Alternative quick fix:

diff --git a/llvm/lib/Target/AMDGPU/MCTargetDesc/AMDGPUInstPrinter.cpp b/llvm/lib/Target/AMDGPU/MCTargetDesc/AMDGPUInstPrinter.cpp
index b07c0a67ecf5..bd938d829953 100644
--- a/llvm/lib/Target/AMDGPU/MCTargetDesc/AMDGPUInstPrinter.cpp
+++ b/llvm/lib/Target/AMDGPU/MCTargetDesc/AMDGPUInstPrinter.cpp
@@ -542,7 +542,7 @@ void AMDGPUInstPrinter::printImmediate64(uint64_t Imm,
            STI.getFeatureBits()[AMDGPU::FeatureInv2PiInlineImm])
     O << "0.15915494309189532";
   else {
-    assert(isUInt<32>(Imm) || Imm == 0x3fc45f306dc9c882);
+    assert(isUInt<32>(Imm) || isInt<32>(Imm));
 
     // In rare situations, we will have a 32-bit literal in a 64-bit
     // operand.

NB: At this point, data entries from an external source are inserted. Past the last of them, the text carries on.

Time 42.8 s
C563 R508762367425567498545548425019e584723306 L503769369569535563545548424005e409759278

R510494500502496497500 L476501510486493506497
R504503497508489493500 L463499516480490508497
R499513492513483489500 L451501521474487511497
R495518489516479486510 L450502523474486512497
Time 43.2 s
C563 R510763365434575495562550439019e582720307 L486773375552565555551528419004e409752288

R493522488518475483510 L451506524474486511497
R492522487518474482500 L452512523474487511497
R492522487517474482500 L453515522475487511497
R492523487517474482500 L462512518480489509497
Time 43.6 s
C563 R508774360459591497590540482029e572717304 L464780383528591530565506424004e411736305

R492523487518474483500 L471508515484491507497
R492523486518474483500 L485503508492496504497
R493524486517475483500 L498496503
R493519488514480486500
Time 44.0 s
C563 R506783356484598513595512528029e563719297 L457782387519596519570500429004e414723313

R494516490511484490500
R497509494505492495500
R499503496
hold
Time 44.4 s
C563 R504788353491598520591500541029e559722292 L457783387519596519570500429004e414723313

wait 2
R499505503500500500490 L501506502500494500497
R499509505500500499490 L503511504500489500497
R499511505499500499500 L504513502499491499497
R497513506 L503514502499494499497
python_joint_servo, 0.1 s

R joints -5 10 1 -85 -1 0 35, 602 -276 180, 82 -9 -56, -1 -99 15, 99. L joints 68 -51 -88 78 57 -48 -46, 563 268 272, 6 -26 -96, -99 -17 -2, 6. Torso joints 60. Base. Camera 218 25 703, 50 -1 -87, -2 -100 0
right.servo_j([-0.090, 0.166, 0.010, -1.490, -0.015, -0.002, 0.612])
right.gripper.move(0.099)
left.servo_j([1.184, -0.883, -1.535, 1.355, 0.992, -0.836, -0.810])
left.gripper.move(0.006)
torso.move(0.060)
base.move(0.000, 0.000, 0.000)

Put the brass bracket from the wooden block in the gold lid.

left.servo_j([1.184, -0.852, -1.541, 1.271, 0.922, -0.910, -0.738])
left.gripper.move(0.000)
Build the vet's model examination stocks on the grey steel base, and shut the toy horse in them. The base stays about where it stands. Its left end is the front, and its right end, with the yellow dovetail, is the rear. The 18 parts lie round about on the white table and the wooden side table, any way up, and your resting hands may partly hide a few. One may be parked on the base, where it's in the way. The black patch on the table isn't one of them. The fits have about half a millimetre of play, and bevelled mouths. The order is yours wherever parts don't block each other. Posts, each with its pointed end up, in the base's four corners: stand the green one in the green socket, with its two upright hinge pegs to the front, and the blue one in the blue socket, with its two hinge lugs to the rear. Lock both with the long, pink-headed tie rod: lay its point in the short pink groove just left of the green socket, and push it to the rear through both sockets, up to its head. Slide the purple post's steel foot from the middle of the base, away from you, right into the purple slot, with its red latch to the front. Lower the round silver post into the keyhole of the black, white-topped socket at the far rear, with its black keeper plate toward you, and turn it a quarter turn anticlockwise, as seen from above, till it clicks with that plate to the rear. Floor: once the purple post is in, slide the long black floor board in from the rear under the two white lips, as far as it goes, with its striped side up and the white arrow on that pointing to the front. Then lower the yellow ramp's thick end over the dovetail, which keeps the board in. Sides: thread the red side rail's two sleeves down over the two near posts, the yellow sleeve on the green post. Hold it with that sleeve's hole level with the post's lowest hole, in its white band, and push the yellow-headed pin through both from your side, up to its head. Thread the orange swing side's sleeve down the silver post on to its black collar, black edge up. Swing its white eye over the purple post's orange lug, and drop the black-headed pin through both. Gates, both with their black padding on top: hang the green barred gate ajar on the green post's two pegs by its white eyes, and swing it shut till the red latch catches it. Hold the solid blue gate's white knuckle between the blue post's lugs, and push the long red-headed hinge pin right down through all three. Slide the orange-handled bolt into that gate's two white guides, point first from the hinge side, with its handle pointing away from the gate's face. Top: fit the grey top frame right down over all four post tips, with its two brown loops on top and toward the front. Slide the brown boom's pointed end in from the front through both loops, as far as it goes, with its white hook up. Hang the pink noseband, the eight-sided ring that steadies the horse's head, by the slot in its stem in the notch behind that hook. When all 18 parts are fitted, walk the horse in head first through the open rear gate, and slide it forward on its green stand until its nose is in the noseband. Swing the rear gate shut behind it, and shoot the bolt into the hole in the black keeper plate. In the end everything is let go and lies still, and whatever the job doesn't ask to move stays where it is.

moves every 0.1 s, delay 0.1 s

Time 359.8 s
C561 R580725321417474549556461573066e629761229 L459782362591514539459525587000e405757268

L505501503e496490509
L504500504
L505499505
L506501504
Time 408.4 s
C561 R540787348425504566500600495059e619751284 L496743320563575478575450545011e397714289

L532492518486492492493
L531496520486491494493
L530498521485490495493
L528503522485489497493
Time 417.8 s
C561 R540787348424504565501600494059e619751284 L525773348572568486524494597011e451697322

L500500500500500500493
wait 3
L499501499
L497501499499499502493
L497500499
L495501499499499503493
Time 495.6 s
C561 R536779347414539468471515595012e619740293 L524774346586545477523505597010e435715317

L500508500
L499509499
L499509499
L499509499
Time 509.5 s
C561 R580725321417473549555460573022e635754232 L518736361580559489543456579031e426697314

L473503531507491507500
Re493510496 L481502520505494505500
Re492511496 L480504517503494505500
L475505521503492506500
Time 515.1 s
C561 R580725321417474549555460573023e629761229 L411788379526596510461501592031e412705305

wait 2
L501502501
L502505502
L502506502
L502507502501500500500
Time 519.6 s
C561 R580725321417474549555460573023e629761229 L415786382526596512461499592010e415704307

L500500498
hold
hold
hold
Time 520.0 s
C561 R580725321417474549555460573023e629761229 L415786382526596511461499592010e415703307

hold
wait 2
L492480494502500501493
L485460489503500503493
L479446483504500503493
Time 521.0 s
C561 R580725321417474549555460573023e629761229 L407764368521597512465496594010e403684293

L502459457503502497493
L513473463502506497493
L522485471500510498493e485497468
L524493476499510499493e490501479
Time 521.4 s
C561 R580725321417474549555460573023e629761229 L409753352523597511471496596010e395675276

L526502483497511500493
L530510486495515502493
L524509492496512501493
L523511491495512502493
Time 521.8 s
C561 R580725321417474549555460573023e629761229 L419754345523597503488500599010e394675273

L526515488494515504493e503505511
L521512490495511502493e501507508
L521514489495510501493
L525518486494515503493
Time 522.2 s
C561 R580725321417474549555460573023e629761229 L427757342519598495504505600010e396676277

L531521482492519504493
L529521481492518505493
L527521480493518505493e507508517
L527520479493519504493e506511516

This is technically allowed for the encoding of s_mov_b64.

(I don't understand why Imm == 0x3fc45f306dc9c882 was allowed in the assertion, on targets that don't have FeatureInv2PiInlineImm.)

Alternative quick fix:

diff --git a/llvm/lib/Target/AMDGPU/MCTargetDesc/AMDGPUInstPrinter.cpp b/llvm/lib/Target/AMDGPU/MCTargetDesc/AMDGPUInstPrinter.cpp
index b07c0a67ecf5..bd938d829953 100644
--- a/llvm/lib/Target/AMDGPU/MCTargetDesc/AMDGPUInstPrinter.cpp
+++ b/llvm/lib/Target/AMDGPU/MCTargetDesc/AMDGPUInstPrinter.cpp
@@ -542,7 +542,7 @@ void AMDGPUInstPrinter::printImmediate64(uint64_t Imm,
            STI.getFeatureBits()[AMDGPU::FeatureInv2PiInlineImm])
     O << "0.15915494309189532";
   else {
-    assert(isUInt<32>(Imm) || Imm == 0x3fc45f306dc9c882);
+    assert(isUInt<32>(Imm) || isInt<32>(Imm));

This is a better quick fix

(I don't understand why Imm == 0x3fc45f306dc9c882 was allowed in the assertion, on targets that don't have FeatureInv2PiInlineImm.)

Probably laziness for querying the feature

foad updated this revision to Diff 439742.Jun 24 2022, 7:12 AM

Switch to the better quick fix.

arsenm accepted this revision.Jun 24 2022, 7:38 AM
This revision is now accepted and ready to land.Jun 24 2022, 7:38 AM
rampitec accepted this revision.Jun 24 2022, 9:09 AM

LGTM, but I really think we just need to truncate the immediate at selection.

foad added a comment.Jun 27 2022, 1:35 AM

LGTM, but I really think we just need to truncate the immediate at selection.

You mean as_i64imm should zero extend *instead* of sign extending?

This revision was landed with ongoing or failed builds.Jun 27 2022, 1:49 AM
This revision was automatically updated to reflect the committed changes.

LGTM, but I really think we just need to truncate the immediate at selection.

You mean as_i64imm should zero extend *instead* of sign extending?

In this context, yes. Because we essentially ignore high bits anyway.